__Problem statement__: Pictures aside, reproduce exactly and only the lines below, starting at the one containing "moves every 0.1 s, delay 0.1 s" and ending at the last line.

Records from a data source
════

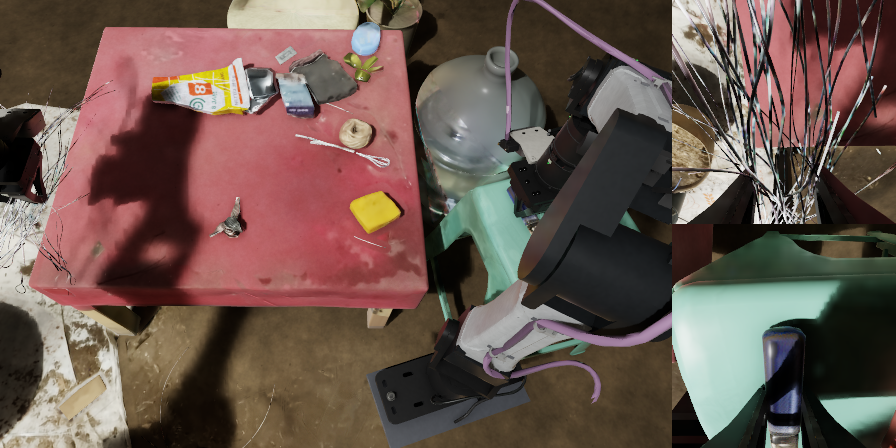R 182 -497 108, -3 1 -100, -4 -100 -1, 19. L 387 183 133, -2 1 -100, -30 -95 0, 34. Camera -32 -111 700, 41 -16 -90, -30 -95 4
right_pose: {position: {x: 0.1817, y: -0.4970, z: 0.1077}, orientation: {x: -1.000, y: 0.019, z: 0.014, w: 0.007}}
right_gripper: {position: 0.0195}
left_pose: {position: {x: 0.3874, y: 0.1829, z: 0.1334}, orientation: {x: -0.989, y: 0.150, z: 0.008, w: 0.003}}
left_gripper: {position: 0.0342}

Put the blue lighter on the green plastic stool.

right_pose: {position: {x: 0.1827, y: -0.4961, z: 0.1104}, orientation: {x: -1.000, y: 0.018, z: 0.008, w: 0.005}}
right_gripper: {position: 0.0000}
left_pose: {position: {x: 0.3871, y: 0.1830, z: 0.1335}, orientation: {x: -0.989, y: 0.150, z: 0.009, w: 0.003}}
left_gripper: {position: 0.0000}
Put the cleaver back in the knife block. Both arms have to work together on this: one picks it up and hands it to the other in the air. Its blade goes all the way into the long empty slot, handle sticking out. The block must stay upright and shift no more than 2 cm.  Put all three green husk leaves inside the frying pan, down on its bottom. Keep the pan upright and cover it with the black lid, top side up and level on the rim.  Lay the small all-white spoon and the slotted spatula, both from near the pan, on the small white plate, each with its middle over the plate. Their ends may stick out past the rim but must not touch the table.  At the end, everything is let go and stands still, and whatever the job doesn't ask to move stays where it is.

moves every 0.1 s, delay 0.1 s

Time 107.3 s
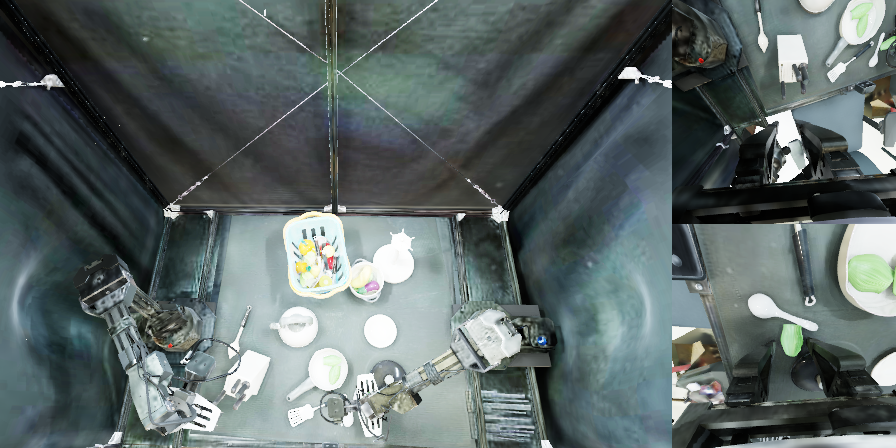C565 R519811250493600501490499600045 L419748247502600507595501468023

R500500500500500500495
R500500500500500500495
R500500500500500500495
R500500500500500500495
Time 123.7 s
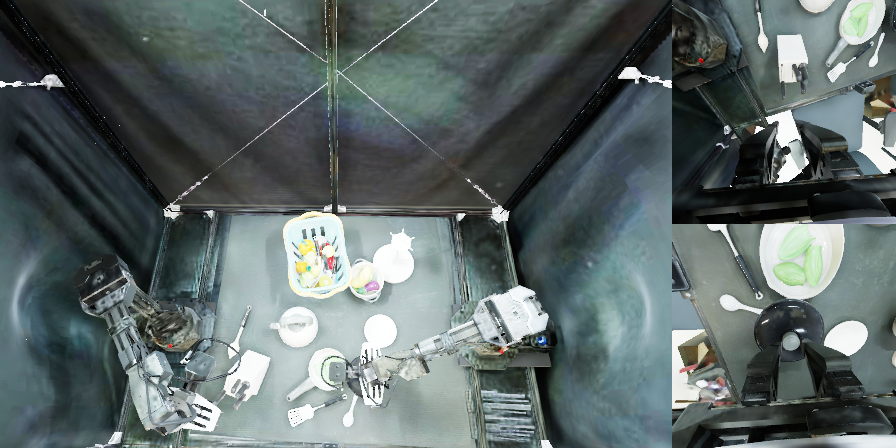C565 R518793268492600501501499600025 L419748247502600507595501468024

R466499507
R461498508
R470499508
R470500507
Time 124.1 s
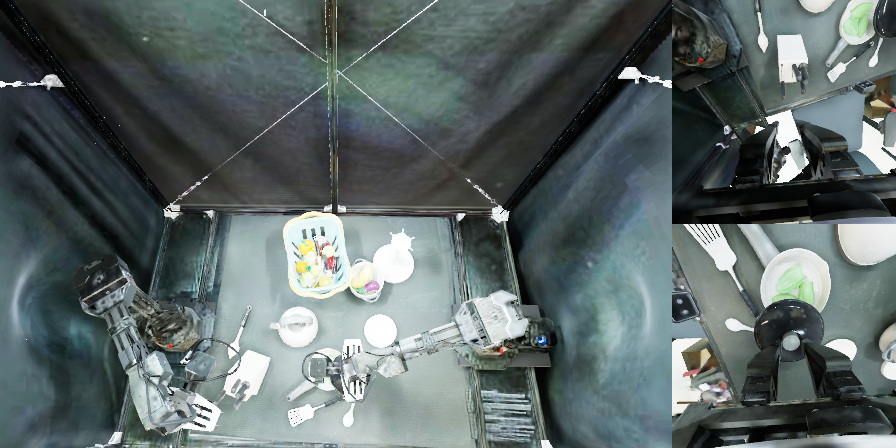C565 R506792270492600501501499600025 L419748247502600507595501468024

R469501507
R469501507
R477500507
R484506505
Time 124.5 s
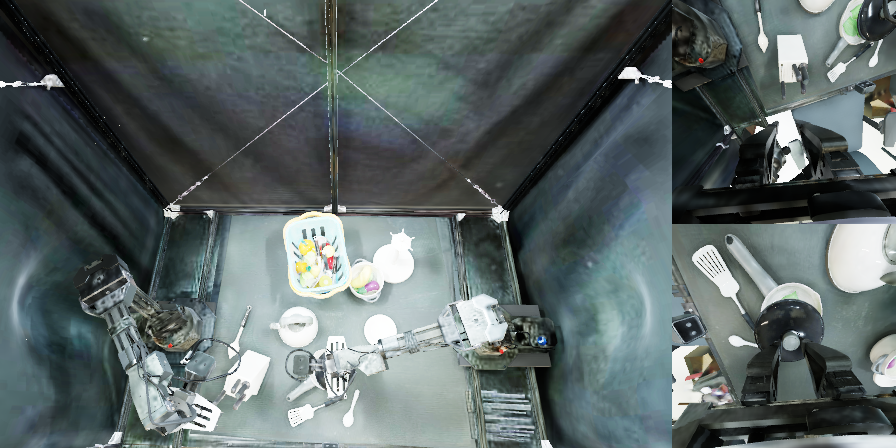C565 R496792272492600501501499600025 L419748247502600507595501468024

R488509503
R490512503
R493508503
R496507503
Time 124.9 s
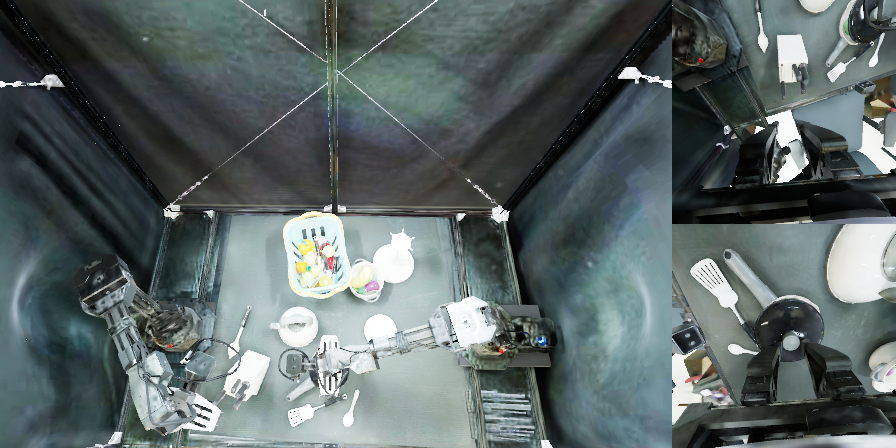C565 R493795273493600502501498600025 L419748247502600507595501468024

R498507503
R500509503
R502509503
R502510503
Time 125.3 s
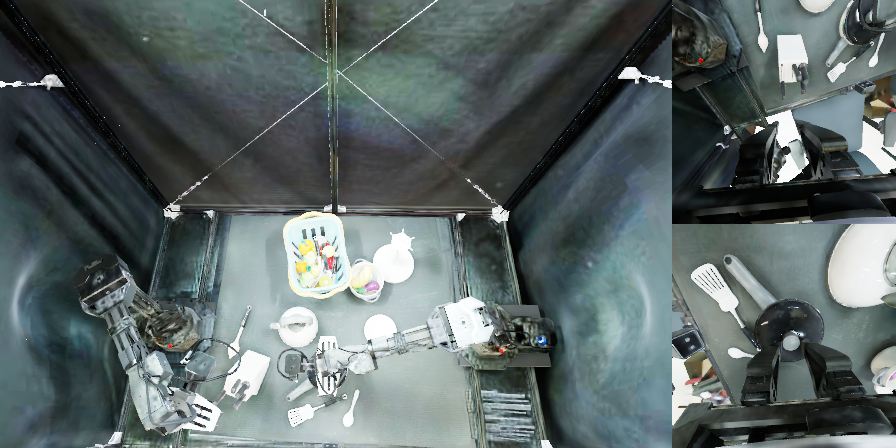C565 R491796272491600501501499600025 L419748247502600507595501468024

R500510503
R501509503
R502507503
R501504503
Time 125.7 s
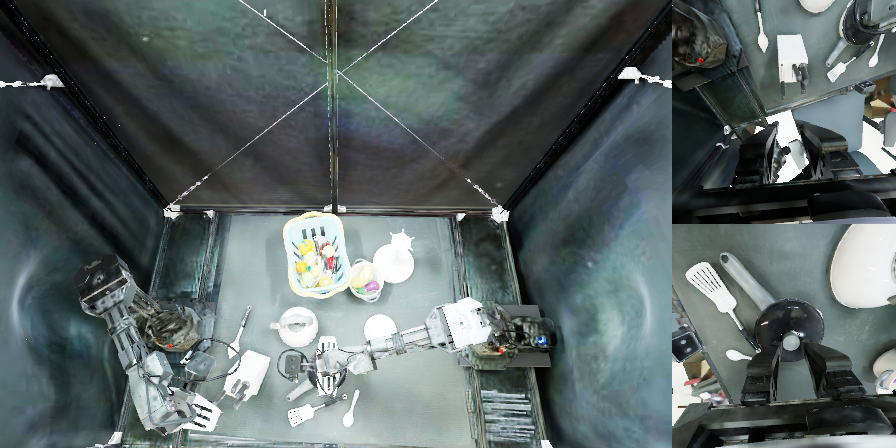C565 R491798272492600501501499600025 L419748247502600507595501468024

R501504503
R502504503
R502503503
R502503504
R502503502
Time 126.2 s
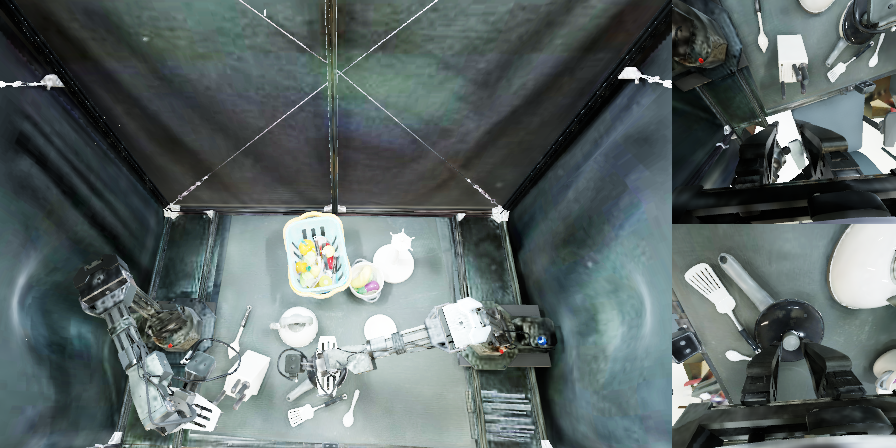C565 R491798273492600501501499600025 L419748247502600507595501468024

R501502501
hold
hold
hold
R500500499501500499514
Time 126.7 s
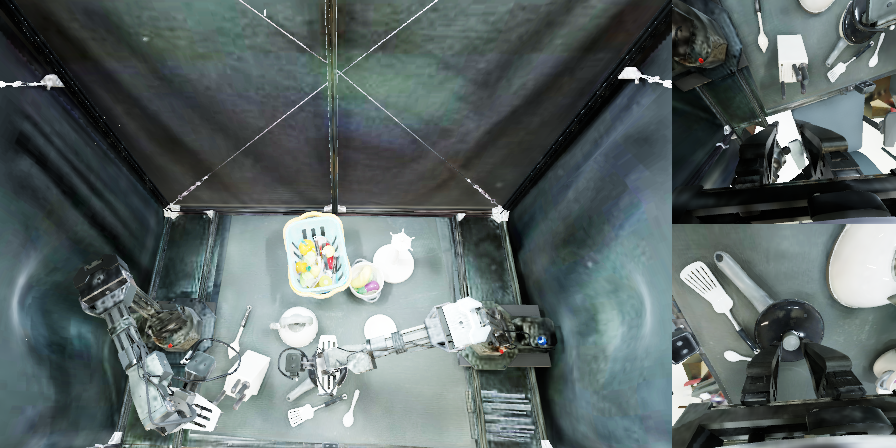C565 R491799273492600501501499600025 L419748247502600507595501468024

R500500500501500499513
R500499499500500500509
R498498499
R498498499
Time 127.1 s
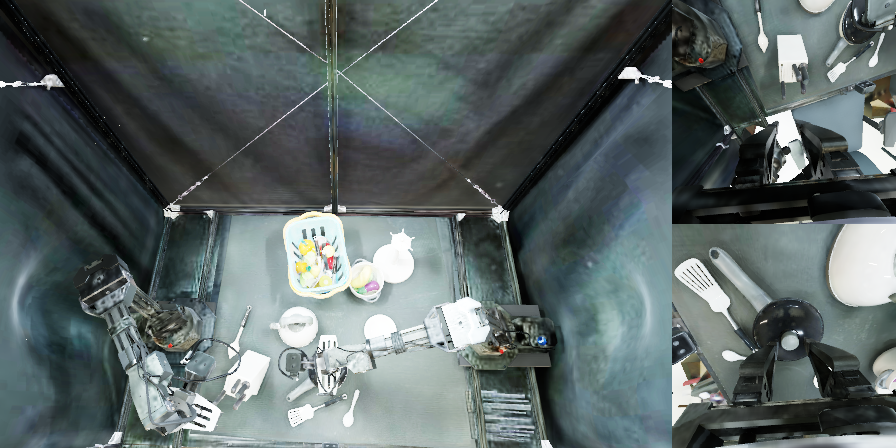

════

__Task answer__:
moves every 0.1 s, delay 0.1 s

Time 107.3 s
C565 R519811250493600501490499600045 L419748247502600507595501468023

R500500500500500500495
R500500500500500500495
R500500500500500500495
R500500500500500500495
Time 123.7 s
C565 R518793268492600501501499600025 L419748247502600507595501468024

R466499507
R461498508
R470499508
R470500507
Time 124.1 s
C565 R506792270492600501501499600025 L419748247502600507595501468024

R469501507
R469501507
R477500507
R484506505
Time 124.5 s
C565 R496792272492600501501499600025 L419748247502600507595501468024

R488509503
R490512503
R493508503
R496507503
Time 124.9 s
C565 R493795273493600502501498600025 L419748247502600507595501468024

R498507503
R500509503
R502509503
R502510503
Time 125.3 s
C565 R491796272491600501501499600025 L419748247502600507595501468024

R500510503
R501509503
R502507503
R501504503
Time 125.7 s
C565 R491798272492600501501499600025 L419748247502600507595501468024

R501504503
R502504503
R502503503
R502503504
R502503502
Time 126.2 s
C565 R491798273492600501501499600025 L419748247502600507595501468024

R501502501
hold
hold
hold
R500500499501500499514
Time 126.7 s
C565 R491799273492600501501499600025 L419748247502600507595501468024

R500500500501500499513
R500499499500500500509
R498498499
R498498499
Time 127.1 s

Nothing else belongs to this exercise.